Expressing this Zeitgeist is one of The Invisible core elements. It underlies the occult conspiracies, hidden history, unexpected twists, transsexualism, drug culture and S&M stylings, as well as more traditional standbys like swearing, nudity and graphic violence. It’s self-consciously ‘of its time’ in the same way as the great 60s masterpieces by Moebius, or the writing of Robert Anton Wilson, or films and TV like The Man Who Fell to Earth, El Topo or The Prisoner. It’s of its time in that it’s a work that could not be created at any other time in quite the same way.

It starts off like a particularly warped kids TV series. The story of Dane’s initiation on the streets, feels more like it’s been written for young adults. After this, though, the story changes tack dramatically, with the introduction of King Mob and a time travelling storyline featuring Byron, Shelley and the Marquis de Sade. This dragged a bit for me – a lot of talk for a visual medium – but the pace quickly picks up in subsequent series as the philosophical ideas meld more intimately with the action. It still has issues that focus on ideas but these are powerfully dramatised through character origin stories (of Boy and Lord Fanny, for example) or sci fi maguffins – the time machine plot is a particularly great example.

There’s an amazing sense of consistency across the longer story arc of The Invisibles that saves it from feeling like a load of random old bollocks. As bizarre and far out as it seems, beneath it all is a core of recurring protagonists and antagonists with comprehensible and consistent goals. The way they clash as they attempt to crush each other is what prevents this story from getting bogged down. Few of the individual stories quite end as one expects, but during the build-ups, at least, Morrison is happy to use the basic plot mechanics of goodies versus baddies to keep things moving.

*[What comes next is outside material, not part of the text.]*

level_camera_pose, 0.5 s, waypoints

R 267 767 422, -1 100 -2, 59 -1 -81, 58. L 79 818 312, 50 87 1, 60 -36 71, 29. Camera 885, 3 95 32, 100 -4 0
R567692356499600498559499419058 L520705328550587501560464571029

Phil Jemenez, is the stand out artist on this series. He gives the psychedelic visions dreamed up by Morrison a wonderfully weighty and realistic feel by mixing the cinematic American hero style with the surreal visuals of the great European artists of the 60s like Moebius, Duillet and perhaps especially Enki Belial. In addition there’s the fantastic Bolland covers to enjoy, and plenty of other great artists at work in the series. I particularly enjoyed the cycle of artists used in the final story arc – a simple but effective device that worked brilliantly to emphasise the destruction/deconstruction going on in the story.

The series ends just at the right time with a suitably audacious climactic final arc. He’s always had a bit of knack for a handy exit; other writers run their concepts into the ground, but Morrison has so far been pretty canny about moving on to the next thing and not looking back. It’s amazing how much he manages to tie it all together, in fact, bringing back characters and sub-plots you thought were long ago concluded.

Sure, there are some problems. Sometimes it doesn’t make much sense and the characters can be a little bit smug about their jet-setting lifestyle and recreational drug use. In addition there’s a difference between transgression and gratuitously freaking the norms, and Morrison falls prey to the latter at times. Plus, of course, large dollops of Morrison’s eccentric philosophical views which sometimes tried my patience.

That’s Morrison for you, however. As I discussed in my review of Supergods, I don’t think the story could have been written any other way than warts and all and the overall effect makes it worth forgiving these indiscretions. There’s not a dud issue in this terrific run, and more than a handful of real stand-out issues and story arcs.

In a way I’m glad it took me so long to get to The Invisibles. I got to read the whole thing in a big hit over a few months, more or less for free. I think it would have been a different, less enjoyable experience getting it a drip at a time over a period of years. It’s like the switch from watching regular weekly TV and getting the boxed set. You can read them more like a proper book, without the long waits wherein you inevitably forget what happened a year before. Maybe this is the one that’s convinced me that trade paperbacks are the way to go... wait, give up my pamphlets? NEVER!